I had a chess-buddy in MENSA.
He concluded that strong chess is not part-in-parcel with high IQ.

He would jokingly use his chess score as an argumentum ad authoritatum on all things intellectual.

Intelligence is obviously associated with a certain degree of success at chess. However, that doesn't mean one entails the other or that IQ performance correlates with chess performance. If it did, Kasparov would have an IQ of 190 given his ELO, but his IQ is known to be about 135. Carlsen recently said "I consider myself decently intelligent, not by any means a genius". So not all of the best chess players have supergenius IQs like Bobby Fischer (who had a confirmed 180-187 IQ at age 15), nor have they all been as "quirky" as Fischer. It's entirely possible that certain forms of autism might offset some of the negatives associated with high IQ, replacing the distractability of genius with some degree of 'focused obsession'.

People with a high IQ are famous for having poor discipline and work ethic - presumably because they are distracted by other types of information and stimuli. Hence, there may be a point of diminishing return when it comes to high IQ and chess development as chess requires so much discipline and practice.

A recent study on the relationship between cognitve abilities and chess concluded that intelligence is more of a factor for younger players and lower rated players but that other factors become more significant as one improves.

[www.sciencedaily.com/releases/2016/09/160913124722.htm
The relationship between cognitive ability and chess skill: A comprehensive meta-analysis. Intelligence, 2016; DOI: 10.1016/j.intell.2016.08.002]

Of course, we won't ever know for sure as long as people keep correlating ELO with IQ because it probably discourages top players from taking an IQ test as it would likely tarnish their supergenius mystique.
What is the purpose of asking this on a chess forum guys?

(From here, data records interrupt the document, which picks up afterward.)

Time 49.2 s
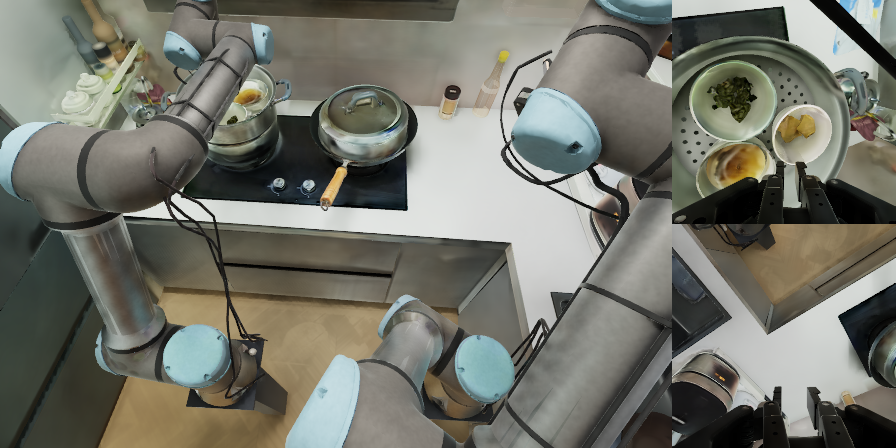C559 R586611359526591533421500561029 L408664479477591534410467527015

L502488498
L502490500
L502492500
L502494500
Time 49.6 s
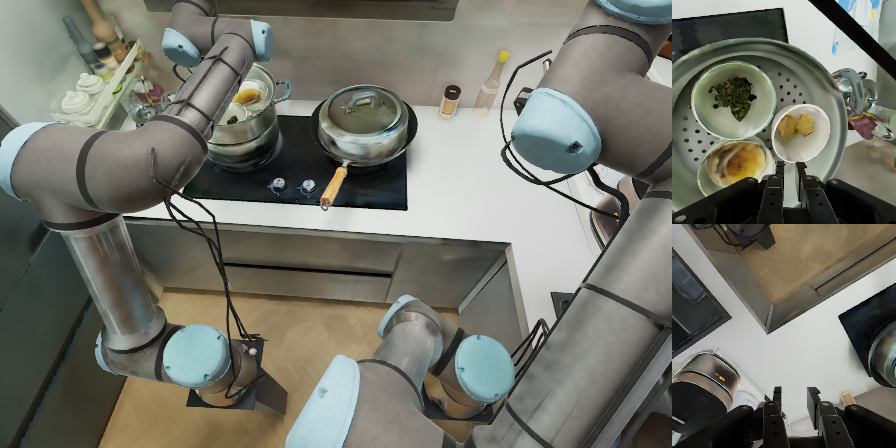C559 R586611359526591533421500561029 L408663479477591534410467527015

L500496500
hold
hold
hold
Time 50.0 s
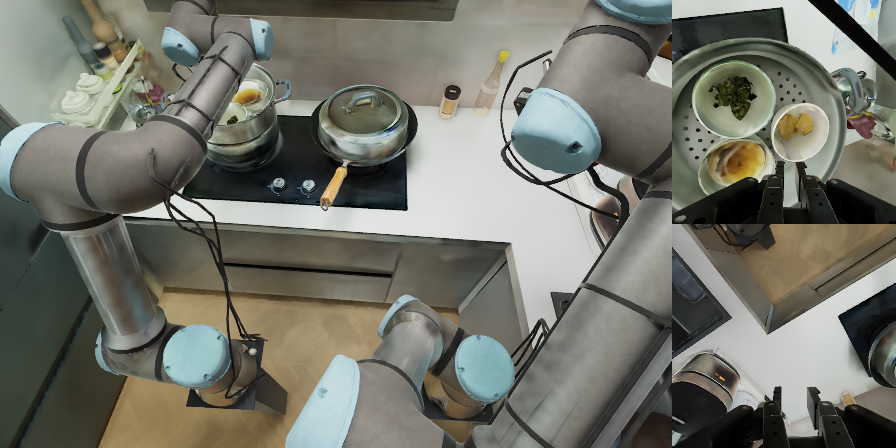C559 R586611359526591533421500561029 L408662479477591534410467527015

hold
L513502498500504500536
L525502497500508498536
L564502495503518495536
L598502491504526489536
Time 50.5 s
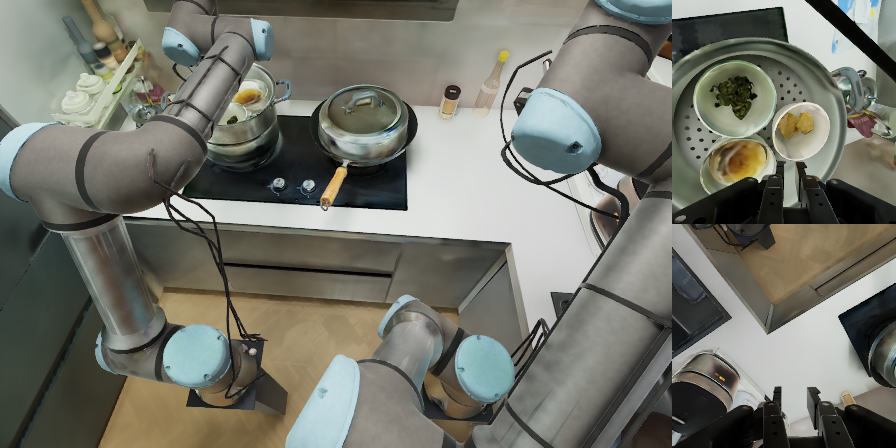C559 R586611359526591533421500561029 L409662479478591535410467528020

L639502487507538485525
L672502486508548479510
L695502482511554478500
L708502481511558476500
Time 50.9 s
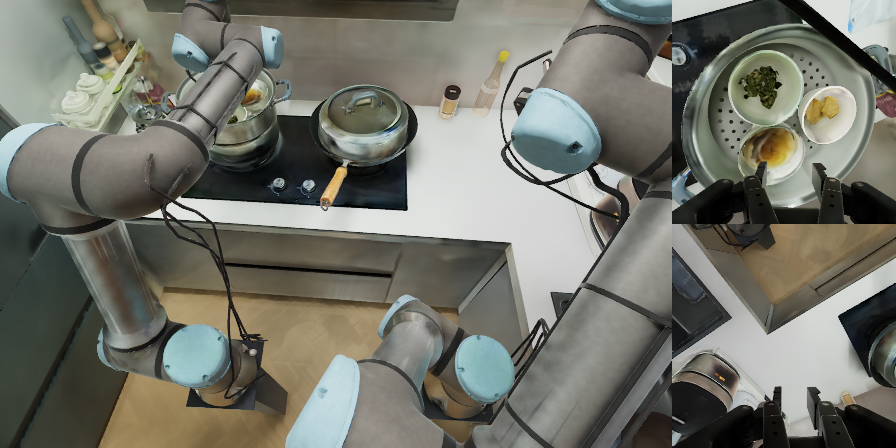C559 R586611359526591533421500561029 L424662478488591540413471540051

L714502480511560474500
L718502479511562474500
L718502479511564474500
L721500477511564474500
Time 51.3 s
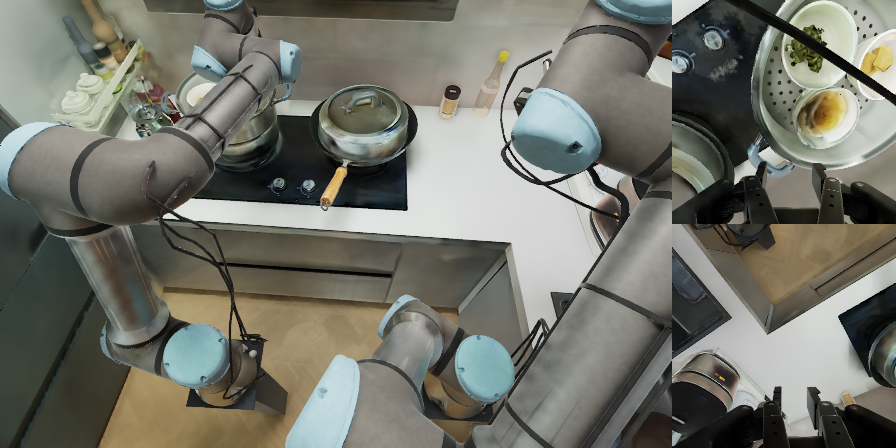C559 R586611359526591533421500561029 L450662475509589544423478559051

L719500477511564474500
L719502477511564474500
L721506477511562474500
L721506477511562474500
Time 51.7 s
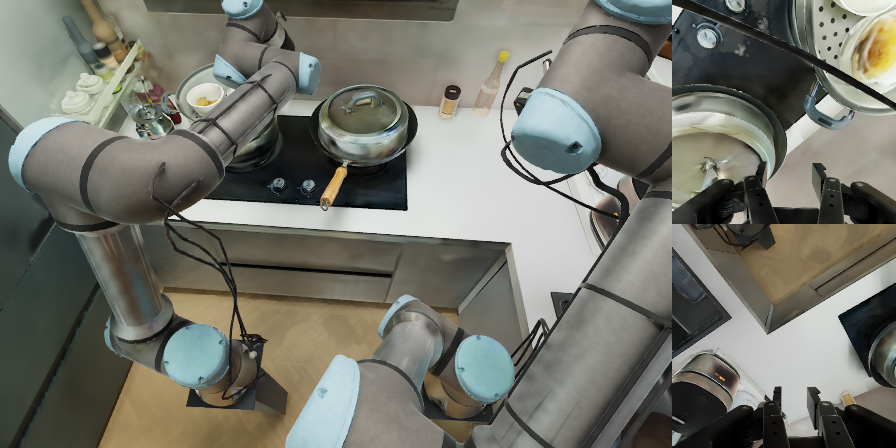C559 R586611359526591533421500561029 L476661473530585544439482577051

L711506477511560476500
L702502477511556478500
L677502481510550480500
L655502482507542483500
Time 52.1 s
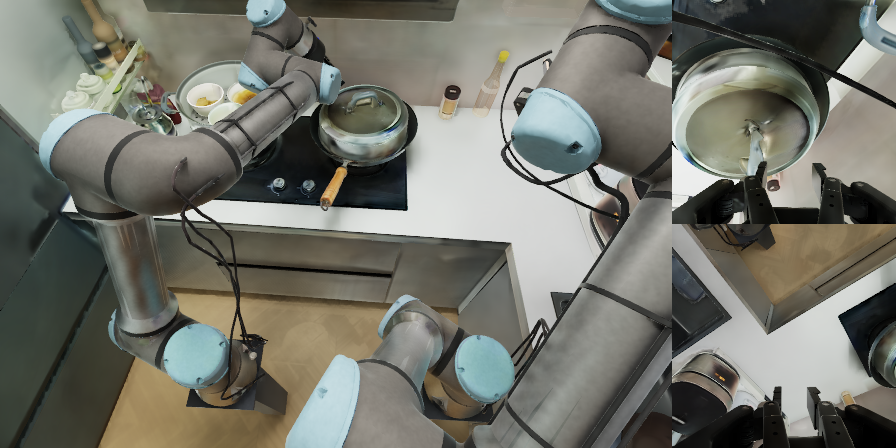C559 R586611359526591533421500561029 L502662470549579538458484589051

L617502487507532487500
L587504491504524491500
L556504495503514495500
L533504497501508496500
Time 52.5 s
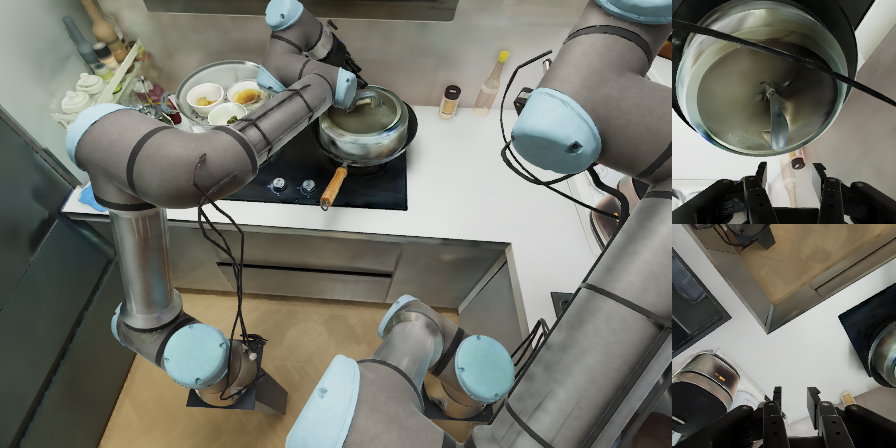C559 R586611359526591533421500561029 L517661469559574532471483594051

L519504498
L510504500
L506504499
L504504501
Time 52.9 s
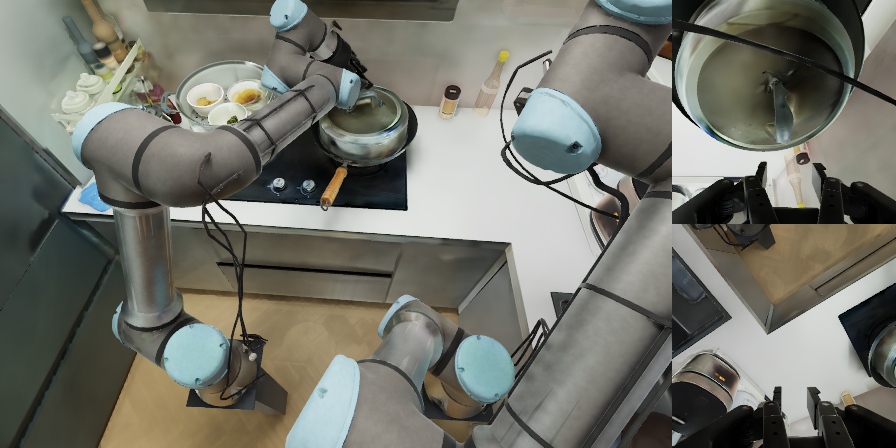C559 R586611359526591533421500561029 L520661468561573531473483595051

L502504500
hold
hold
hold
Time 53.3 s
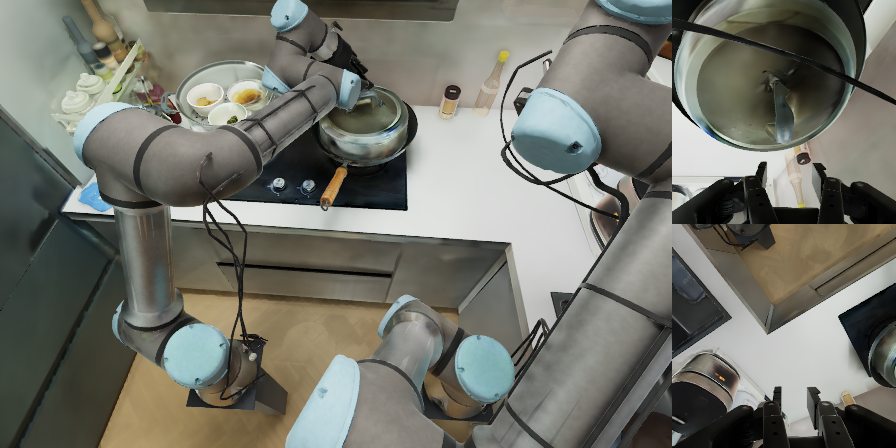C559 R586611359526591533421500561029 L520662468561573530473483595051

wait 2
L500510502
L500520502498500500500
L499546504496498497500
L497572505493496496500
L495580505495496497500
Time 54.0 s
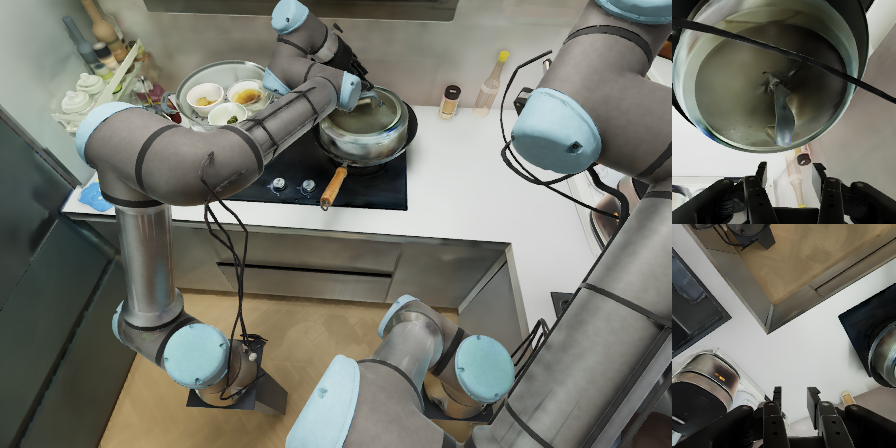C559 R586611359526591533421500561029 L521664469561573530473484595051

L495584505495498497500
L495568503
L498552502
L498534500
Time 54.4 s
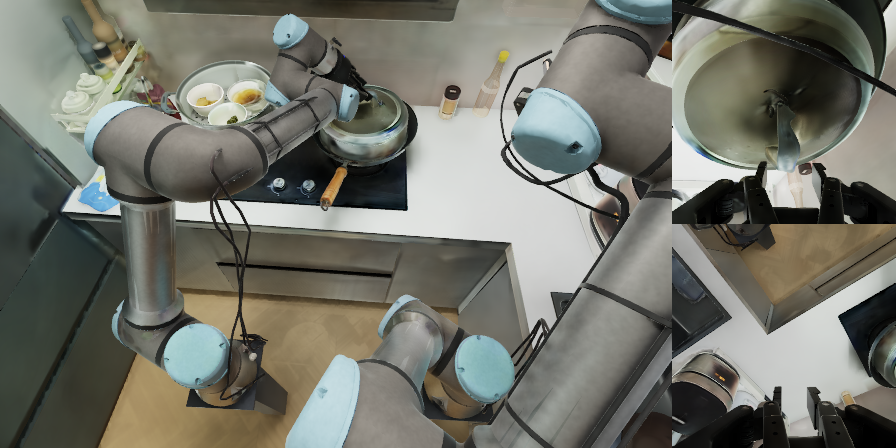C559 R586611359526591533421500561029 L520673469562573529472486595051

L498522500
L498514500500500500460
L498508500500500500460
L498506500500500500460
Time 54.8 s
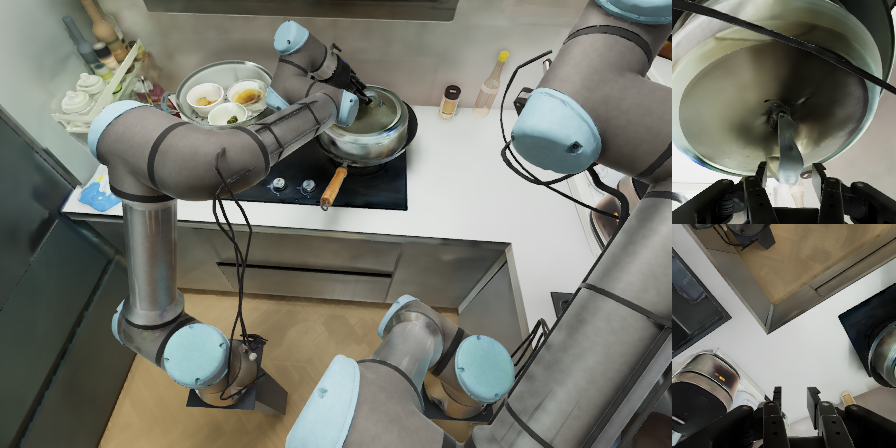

The only thing i can say for sure is that chess players have an above average ego, so if you just want to see guys circlejerking just go to your favourite adult site.

That being said, if you refer to IQ, chess does not increase the IQ of a person, aside from maybe helping a child develop his brain early in life. However chess is perhaps more attractive as a hobby to people who are more intelligent, just as boxing would be more fun for people who are good at it.

@sfumatosauce "Of course, we won't ever know for sure as long as people keep correlating ELO with IQ because it probably discourages top players from taking an IQ test as it would likely tarnish their supergenius mystique."
Yes top players who are grown up and mostly millionaires are surely petty enough to act like that.
My friend with an IQ of 952000 says that there isn't a correlation.